Whitey

Whitey

BandRockBlues

Soul-crushing Blues Rock

Biography

The Blues had a baby and they called it rock and roll. At least that’s the way the saying goes according to old legends like Muddy and BB. But if the Blues had not just any old baby, but a nasty, cholicky rugrat of a kid that never shut up and drove his poor mommy and daddy through the roof, well, they’d probably call it “Whitey.”

Andy Newman’s cranky, full-throttle heavy trance blues trio is just plain, in-your-face audacious. Treah Ruiz on bass and Brian the Drummer help Newman throw the kind of relentless tantrums that push weak-ass posers to the back of the house. Plus, his growling, fuzzed out licks and throat-burning screams tell us he’s not doing this to screw off. This, and he, is the real friggin’ deal.

The new disc, The Whitey Album, is saturated with the blues the way gas spreads through a puddle. But it’s also modern as hell, with deafening waves of distorted metal brutality. Style-wise, the band makes wide turns, from Jesus Lizard hypno-grunge to even sicker stuff that’ll remind you of the Melvins’. At its best, it’s mind-warping noise that borders on the extreme without sinking into an experimental quagmire. Whitey flat out rocks.

Recorded by Newman and all-around idea guy/major talent George Dussault, The Whitey Album brings with it a bunch of eye-poppers. There are covers of Jeff Buckley (“Nightmares By The Sea”) and John Lennon (“Well, Well, Well”) that hit the mark, and a bizarre banjo led version of “When the Saints Go Marching In.” Within the parameters of what you hear before it, this one is just plain scary. All of Whitey’s covers get the job done by rearranging the song in your brain. The record wraps with “The 7% Solution” which excerpts Gene Wilder as Young Frankenstein, another extreme dude that has somehow fired Whitey up with psychotic inspiration.

This is the kind of baby that the blues should have had before it was too late, before that pampered infant grew up and started listening to Bon Jovi and Nickelback. This is the kind of baby it’d be cool to have, once it got over that nasty cholic and started callin’ you Pop.

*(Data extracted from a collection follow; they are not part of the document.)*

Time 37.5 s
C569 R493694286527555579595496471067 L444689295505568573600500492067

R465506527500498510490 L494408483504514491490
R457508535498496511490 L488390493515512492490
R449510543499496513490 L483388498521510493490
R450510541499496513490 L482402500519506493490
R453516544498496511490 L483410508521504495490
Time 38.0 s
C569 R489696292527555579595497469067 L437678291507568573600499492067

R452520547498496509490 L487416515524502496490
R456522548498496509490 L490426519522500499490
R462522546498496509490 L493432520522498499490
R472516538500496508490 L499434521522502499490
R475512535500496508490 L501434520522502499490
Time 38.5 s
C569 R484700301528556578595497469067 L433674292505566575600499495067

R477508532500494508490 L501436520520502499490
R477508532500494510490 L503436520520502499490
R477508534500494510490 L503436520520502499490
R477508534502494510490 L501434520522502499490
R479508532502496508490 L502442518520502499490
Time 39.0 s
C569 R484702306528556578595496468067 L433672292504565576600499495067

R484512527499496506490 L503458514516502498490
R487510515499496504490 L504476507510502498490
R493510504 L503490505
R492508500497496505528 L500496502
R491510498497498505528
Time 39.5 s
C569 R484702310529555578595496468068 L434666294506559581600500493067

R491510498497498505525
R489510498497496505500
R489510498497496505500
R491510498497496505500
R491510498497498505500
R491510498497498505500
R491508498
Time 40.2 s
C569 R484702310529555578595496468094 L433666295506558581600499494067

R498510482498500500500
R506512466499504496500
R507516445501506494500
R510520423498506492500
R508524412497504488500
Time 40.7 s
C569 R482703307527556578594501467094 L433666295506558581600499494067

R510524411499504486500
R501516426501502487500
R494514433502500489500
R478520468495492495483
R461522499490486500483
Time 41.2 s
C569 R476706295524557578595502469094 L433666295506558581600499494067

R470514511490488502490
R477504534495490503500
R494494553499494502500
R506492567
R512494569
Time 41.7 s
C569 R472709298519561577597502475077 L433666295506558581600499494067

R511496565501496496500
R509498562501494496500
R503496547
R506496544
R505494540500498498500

Newman, formerly of dicked-over major label act Glazed Baby, finally has the kind of band that’s ready; it’s coiled on its haunches, prepared to lunge viciously and unsympathetically at unsuspecting audiences. As Newman’s first real crack at getting back in the game, the savage The Whitey Album proves the time is finally right.

Discography

Don't Tread on Hope EP
Is This Blues Enough 4U (Baby) ? LP
The Whitey Album LP

Set List

We play one 40-45 minute set. Sometimes longer, sometimes shorter.